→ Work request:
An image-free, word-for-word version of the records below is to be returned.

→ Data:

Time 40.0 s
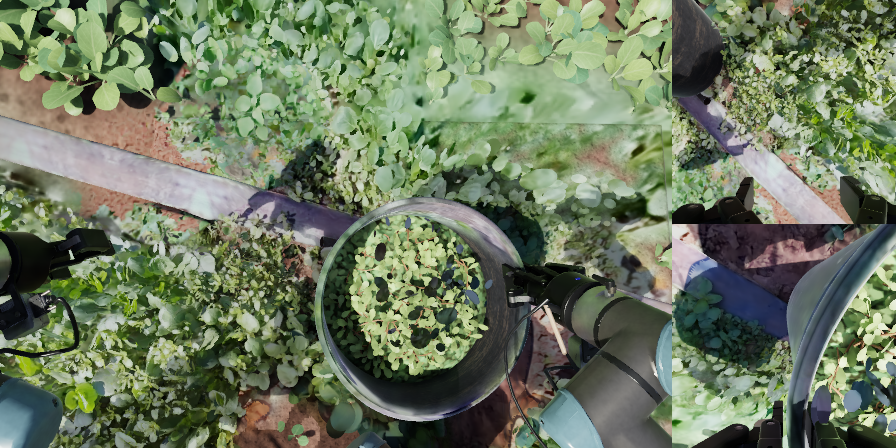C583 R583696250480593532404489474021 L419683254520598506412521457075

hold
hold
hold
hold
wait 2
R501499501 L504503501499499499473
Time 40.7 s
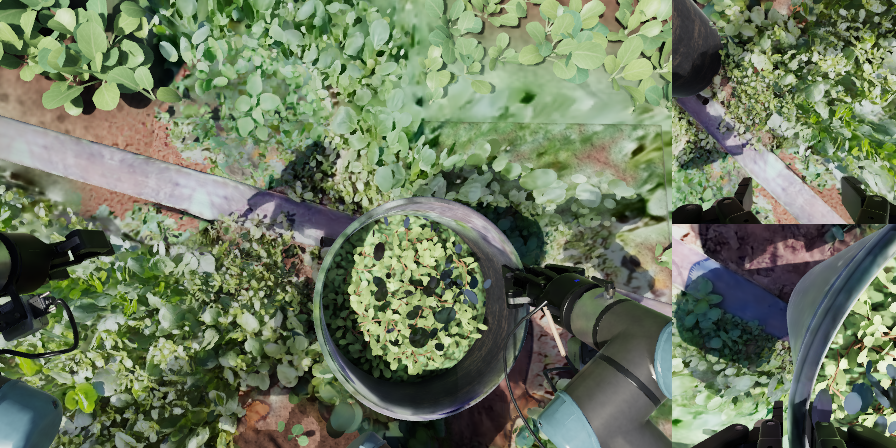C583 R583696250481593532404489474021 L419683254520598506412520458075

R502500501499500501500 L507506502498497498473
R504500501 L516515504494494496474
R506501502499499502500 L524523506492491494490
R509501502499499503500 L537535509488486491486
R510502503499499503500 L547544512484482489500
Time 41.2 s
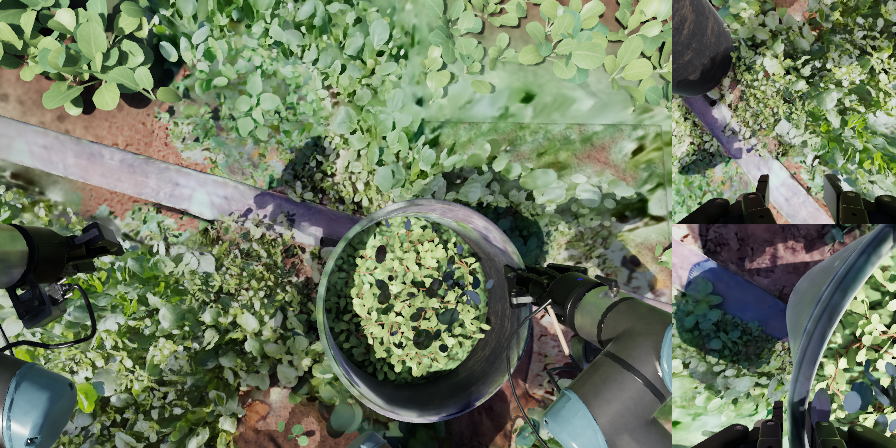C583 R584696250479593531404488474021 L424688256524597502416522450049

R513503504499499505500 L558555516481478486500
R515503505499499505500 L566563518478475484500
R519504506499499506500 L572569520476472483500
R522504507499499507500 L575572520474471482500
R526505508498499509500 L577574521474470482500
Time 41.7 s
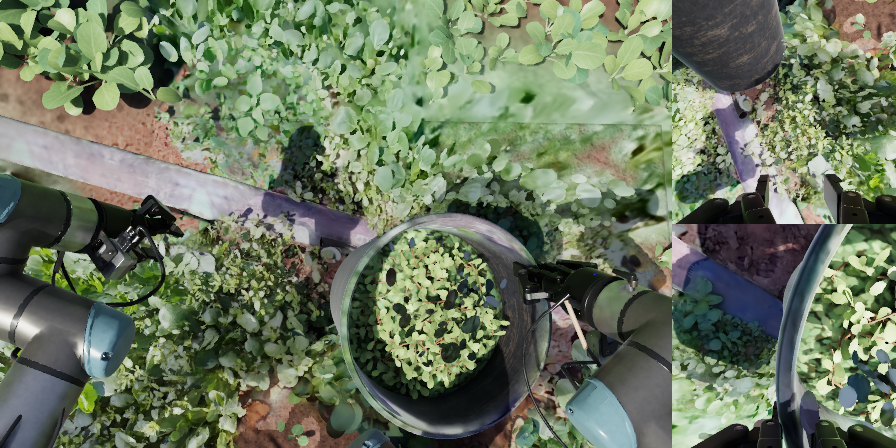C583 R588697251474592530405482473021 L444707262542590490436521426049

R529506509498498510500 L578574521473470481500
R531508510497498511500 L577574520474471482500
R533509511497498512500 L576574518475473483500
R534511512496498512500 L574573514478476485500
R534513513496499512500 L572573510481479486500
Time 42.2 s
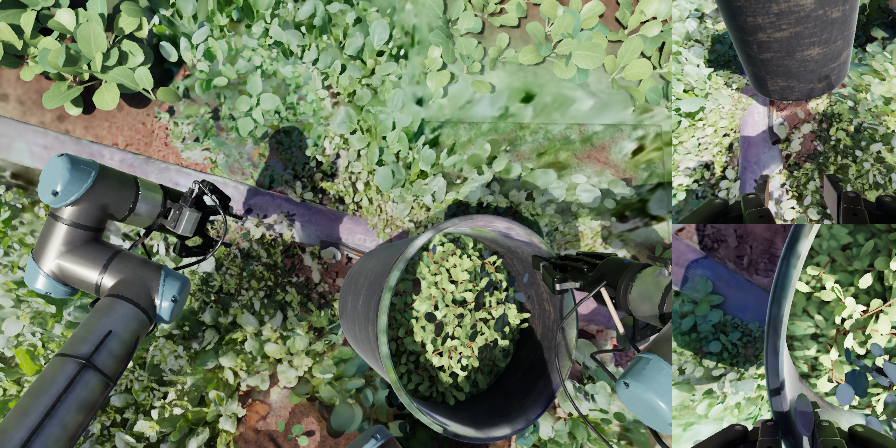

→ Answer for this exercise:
Time 40.0 s
C583 R583696250480593532404489474021 L419683254520598506412521457075

hold
hold
hold
hold
wait 2
R501499501 L504503501499499499473
Time 40.7 s
C583 R583696250481593532404489474021 L419683254520598506412520458075

R502500501499500501500 L507506502498497498473
R504500501 L516515504494494496474
R506501502499499502500 L524523506492491494490
R509501502499499503500 L537535509488486491486
R510502503499499503500 L547544512484482489500
Time 41.2 s
C583 R584696250479593531404488474021 L424688256524597502416522450049

R513503504499499505500 L558555516481478486500
R515503505499499505500 L566563518478475484500
R519504506499499506500 L572569520476472483500
R522504507499499507500 L575572520474471482500
R526505508498499509500 L577574521474470482500
Time 41.7 s
C583 R588697251474592530405482473021 L444707262542590490436521426049

R529506509498498510500 L578574521473470481500
R531508510497498511500 L577574520474471482500
R533509511497498512500 L576574518475473483500
R534511512496498512500 L574573514478476485500
R534513513496499512500 L572573510481479486500
Time 42.2 s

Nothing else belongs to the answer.